Monthly cost review meeting
30 minutes, first Monday. Each agent owner presents: spend, outcome, cost per outcome, one action for the month. Team lead tracks trends.
Cost as owner responsibility
The agent owner owns the cost. Not finance. Not engineering. The owner. They get the dashboard, they get the cap alerts, they get the monthly review. Alignment is automatic when the accountability is clear.
Chief.
Risk 1. Budget surprise
A 40x cost overrun in a quarter hits the P&L at exactly the moment leadership is justifying the AI budget to the board. Worst possible timing.
Governance: caps + alerts + monthly reviews. No agent ships without cost instrumentation.
Risk 2. Vendor lock
Every prompt is written for one model family. Moving to a cheaper alternative is possible but costly. Don't assume today's pricing will hold.
Governance: annual "model migration dry run." Take your top 3 agents. Run them on an alternative provider. Know your options.
Risk 3. Cost-cutting that breaks outcomes
Cheaper model ≠ same outcome. Cost cuts that regress resolution rate are bad trades.
Governance: every cost optimization goes through the eval suite (Module 006) before shipping. Cost wins only count if outcomes hold.
Founder.
Solo founder: the monthly LLM bill is something you glance at on your card statement, until it isn't.
The solo cost stack
- Hard cap per agent. Daily dollar limit in code.
- One dashboard, one page, showing spend per agent this month.

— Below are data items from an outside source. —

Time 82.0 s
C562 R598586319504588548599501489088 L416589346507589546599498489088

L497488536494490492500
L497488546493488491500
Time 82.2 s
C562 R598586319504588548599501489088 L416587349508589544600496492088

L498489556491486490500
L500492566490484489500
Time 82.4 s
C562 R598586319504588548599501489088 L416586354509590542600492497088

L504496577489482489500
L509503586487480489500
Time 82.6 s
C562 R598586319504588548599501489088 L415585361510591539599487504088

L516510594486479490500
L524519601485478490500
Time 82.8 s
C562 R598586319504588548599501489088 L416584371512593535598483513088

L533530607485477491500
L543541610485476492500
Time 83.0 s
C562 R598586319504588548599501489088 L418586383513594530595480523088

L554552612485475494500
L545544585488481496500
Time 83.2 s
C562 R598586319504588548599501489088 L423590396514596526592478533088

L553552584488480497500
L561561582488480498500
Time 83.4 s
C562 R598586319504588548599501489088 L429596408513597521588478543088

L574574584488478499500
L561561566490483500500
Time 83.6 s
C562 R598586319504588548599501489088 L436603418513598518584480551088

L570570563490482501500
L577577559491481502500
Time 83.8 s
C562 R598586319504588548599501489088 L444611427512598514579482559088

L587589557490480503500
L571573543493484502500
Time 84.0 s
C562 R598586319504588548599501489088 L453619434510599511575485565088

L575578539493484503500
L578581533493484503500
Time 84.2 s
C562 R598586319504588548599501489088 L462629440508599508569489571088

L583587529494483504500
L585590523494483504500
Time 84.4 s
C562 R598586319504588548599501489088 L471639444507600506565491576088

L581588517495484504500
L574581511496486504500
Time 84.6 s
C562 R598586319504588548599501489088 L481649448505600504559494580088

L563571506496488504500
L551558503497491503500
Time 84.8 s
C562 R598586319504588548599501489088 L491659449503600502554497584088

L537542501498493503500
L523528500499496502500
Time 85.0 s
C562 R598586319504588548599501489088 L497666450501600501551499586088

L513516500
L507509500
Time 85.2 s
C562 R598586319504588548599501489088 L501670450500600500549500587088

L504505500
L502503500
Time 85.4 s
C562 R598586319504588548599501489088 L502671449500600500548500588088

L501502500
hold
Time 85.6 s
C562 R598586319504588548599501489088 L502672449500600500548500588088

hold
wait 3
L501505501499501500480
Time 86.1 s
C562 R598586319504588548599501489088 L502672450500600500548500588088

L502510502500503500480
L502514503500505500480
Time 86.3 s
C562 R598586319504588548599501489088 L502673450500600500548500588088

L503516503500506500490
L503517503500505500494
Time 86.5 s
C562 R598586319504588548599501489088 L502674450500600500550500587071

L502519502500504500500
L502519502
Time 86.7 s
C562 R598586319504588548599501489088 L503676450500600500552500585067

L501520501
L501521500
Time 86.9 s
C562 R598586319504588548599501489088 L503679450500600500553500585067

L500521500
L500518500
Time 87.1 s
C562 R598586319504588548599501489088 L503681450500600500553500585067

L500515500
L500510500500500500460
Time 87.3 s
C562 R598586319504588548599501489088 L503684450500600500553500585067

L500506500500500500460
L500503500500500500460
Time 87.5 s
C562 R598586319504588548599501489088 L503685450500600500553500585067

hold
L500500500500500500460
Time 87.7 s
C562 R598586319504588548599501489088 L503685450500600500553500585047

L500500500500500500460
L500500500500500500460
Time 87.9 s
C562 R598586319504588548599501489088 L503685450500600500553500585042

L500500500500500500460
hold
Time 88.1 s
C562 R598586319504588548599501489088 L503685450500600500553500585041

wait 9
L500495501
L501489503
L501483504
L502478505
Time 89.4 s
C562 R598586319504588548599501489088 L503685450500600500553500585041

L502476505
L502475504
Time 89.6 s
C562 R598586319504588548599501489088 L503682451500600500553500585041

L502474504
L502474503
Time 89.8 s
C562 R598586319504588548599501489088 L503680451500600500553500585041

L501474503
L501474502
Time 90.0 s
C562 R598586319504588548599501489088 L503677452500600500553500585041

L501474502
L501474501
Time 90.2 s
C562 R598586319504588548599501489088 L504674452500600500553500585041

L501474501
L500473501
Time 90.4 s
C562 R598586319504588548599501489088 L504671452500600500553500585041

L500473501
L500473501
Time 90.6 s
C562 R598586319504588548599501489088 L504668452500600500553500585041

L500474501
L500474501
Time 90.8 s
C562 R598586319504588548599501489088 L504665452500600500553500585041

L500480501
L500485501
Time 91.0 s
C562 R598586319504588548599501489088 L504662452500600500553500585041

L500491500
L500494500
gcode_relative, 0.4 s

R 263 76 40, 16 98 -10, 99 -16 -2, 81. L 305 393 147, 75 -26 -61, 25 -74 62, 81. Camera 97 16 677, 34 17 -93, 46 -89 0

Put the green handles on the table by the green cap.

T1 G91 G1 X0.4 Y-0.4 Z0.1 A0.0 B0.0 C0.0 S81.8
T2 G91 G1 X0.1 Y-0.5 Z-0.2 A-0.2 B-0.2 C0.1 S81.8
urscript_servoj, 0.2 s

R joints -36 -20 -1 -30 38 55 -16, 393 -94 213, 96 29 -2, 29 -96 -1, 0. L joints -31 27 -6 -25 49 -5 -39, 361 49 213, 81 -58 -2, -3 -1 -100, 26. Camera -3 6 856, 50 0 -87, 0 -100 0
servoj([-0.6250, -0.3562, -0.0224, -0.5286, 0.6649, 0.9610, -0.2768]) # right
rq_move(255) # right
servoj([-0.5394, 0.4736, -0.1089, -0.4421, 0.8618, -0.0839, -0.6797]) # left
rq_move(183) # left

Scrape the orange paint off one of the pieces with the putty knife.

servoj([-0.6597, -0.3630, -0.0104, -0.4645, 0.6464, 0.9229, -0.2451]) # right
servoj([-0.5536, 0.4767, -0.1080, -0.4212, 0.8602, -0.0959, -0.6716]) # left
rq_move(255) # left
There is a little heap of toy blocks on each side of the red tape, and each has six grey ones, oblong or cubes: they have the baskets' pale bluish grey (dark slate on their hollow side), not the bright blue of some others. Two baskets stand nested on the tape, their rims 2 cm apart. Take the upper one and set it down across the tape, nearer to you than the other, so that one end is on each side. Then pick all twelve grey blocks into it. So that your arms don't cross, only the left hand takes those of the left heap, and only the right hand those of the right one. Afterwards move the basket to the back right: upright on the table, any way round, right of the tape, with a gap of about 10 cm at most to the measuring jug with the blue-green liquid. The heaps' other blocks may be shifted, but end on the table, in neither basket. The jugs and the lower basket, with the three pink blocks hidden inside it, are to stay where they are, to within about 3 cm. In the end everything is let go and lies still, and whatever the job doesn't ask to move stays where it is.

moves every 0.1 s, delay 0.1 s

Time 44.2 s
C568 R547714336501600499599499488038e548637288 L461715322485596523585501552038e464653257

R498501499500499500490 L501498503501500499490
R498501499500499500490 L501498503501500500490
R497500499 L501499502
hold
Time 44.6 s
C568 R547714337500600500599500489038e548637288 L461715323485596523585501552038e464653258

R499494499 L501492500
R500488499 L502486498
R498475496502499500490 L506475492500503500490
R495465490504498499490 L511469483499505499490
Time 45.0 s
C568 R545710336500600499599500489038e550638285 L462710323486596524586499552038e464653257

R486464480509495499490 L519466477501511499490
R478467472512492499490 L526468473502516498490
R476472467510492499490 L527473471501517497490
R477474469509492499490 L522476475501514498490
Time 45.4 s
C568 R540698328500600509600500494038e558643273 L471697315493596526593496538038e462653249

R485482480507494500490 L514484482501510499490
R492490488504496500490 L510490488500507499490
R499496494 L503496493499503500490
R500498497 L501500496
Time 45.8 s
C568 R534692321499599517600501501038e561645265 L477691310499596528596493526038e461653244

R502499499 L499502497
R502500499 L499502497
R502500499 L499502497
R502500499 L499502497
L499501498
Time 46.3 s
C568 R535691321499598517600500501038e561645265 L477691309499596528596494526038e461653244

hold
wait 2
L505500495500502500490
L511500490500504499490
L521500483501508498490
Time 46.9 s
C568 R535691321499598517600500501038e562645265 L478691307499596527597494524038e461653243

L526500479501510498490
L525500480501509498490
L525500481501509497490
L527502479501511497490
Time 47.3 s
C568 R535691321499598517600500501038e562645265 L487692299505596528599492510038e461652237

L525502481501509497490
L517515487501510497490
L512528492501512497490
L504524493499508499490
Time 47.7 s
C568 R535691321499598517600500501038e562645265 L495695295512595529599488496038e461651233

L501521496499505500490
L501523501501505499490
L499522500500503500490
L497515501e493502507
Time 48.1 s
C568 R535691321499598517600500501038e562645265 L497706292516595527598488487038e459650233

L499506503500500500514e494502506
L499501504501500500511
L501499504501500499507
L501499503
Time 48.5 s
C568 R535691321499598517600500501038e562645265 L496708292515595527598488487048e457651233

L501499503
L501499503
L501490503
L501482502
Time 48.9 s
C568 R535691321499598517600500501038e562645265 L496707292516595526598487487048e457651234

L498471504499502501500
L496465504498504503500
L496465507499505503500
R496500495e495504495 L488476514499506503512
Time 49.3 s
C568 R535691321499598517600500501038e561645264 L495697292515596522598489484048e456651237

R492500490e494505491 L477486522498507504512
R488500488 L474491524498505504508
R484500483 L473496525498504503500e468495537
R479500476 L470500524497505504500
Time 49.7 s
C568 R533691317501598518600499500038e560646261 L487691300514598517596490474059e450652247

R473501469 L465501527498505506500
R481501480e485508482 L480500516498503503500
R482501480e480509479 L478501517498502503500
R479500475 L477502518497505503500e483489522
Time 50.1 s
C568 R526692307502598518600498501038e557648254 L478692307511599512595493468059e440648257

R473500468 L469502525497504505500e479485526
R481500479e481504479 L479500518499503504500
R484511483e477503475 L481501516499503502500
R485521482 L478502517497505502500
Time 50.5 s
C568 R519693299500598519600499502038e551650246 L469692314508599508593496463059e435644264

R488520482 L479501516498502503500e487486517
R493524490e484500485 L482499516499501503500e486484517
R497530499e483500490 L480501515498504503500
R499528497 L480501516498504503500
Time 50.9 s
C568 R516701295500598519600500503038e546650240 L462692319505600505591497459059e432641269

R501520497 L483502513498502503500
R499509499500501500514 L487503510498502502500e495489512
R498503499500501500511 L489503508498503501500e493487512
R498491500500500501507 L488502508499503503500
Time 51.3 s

- Weekly 5-minute check-in with that dashboard. Anomalies get handled immediately.
- Monthly cost review prompt, per agent.
The cheap-first instinct
Start every new agent on the cheapest competent model. Upgrade only if the outcome requires it. Most agents don't. The instinct to reach for the flagship model is expensive and usually wrong.
Cost is a dial, not a surprise.
If your bill surprises you, you didn't have cost control, you had hope. Every agent gets a cap. Every month gets a review. The bill becomes boring, which is the goal.